A segunda onda de invasões germânicas diferiu da primeira, de vida curta, em seu caráter,
pois determinou o mapa do feudalismo ocidental. A sedimentação cultural da segunda onda de
conquistas foi mais profunda e duradoura que a primeira, pois dispunham de volume e de espaço
para construir formas sociais mais complexas e duradouras no Ocidente.
A mudança da grande propriedade agrária foi, provavelmente, maior na segunda onda de
invasões. Contribuiu para isso o colapso do governo romano, que minou a estabilidade do
instrumento básico de colonização rural latina. Contudo, não é possível estimar a proporção da
combinação de propriedades nobres germânicas, de arrendamentos dependentes, de pequenas
propriedades camponesas, de terras comunais e da escravidão rural.

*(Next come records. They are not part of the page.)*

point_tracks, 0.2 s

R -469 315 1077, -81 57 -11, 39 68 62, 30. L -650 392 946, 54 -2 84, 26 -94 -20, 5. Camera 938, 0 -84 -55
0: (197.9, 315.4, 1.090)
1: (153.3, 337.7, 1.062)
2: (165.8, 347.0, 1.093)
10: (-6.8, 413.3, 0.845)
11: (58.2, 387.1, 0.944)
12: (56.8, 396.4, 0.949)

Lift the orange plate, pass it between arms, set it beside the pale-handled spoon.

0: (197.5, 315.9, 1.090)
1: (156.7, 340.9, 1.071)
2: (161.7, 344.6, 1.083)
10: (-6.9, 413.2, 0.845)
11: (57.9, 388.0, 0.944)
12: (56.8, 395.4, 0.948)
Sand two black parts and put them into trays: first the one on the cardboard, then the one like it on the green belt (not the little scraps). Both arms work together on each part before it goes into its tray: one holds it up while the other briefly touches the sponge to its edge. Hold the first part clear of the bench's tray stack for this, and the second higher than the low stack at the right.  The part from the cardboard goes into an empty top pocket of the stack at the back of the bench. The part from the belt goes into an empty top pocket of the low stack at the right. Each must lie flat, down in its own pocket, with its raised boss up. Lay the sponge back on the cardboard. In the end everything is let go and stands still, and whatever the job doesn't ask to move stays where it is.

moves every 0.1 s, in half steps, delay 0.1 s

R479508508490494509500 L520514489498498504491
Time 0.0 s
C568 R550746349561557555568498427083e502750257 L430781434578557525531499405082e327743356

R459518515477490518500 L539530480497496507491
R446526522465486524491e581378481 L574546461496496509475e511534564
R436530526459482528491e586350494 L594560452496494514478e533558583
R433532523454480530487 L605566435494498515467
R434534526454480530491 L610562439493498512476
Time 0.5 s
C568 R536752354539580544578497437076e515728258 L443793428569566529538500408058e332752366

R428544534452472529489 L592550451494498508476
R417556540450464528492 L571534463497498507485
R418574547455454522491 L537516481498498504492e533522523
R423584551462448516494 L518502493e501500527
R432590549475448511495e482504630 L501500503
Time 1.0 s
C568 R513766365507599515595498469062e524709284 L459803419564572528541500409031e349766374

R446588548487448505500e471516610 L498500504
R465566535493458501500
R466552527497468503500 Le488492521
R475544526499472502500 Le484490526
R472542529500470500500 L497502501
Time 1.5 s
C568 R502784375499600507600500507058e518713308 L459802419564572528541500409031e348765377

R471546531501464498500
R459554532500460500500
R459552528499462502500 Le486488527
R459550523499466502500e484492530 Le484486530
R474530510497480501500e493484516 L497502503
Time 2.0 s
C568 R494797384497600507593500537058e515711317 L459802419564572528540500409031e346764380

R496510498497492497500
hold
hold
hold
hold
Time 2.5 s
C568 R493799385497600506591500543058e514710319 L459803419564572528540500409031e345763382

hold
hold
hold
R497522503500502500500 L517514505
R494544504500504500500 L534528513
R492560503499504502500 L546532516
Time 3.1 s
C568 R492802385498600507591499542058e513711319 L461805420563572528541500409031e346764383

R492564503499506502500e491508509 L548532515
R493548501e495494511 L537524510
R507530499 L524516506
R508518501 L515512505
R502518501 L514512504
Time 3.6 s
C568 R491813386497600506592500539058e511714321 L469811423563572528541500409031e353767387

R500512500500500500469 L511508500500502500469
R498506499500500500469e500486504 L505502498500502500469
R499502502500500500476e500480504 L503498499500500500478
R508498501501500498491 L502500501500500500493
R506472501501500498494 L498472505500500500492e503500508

Politicamente, a segunda onda de invasão marcou o fim das leis e administrações dualistas,
desmoralizando o legado jurídico romano. O abandono das tradições da Antiguidade clássica levou
a uma regressão do nível de desempenho dos Estados. Como exemplo, a cunhagem de moedas de
ouro desapareceu, como consequência das deficiências de comércio endêmicas com o Leste
bizantino e também das conquistas árabes.
Por fim, a colisão e dissolução dos dois modos primitivo e antigo de produção produziu a
ordem feudal que se disseminou por toda a Europa medieval, O feudalismo foi a síntese histórica do
que ocorreu no período de domínio greco-romano, sendo o resultado específico, na Europa
Ocidental, de uma fusão dos legados romano e germânico, após séculos de pacífica absorção pelos
povos germânicos. O mundo romano foi gradualmente conquistado.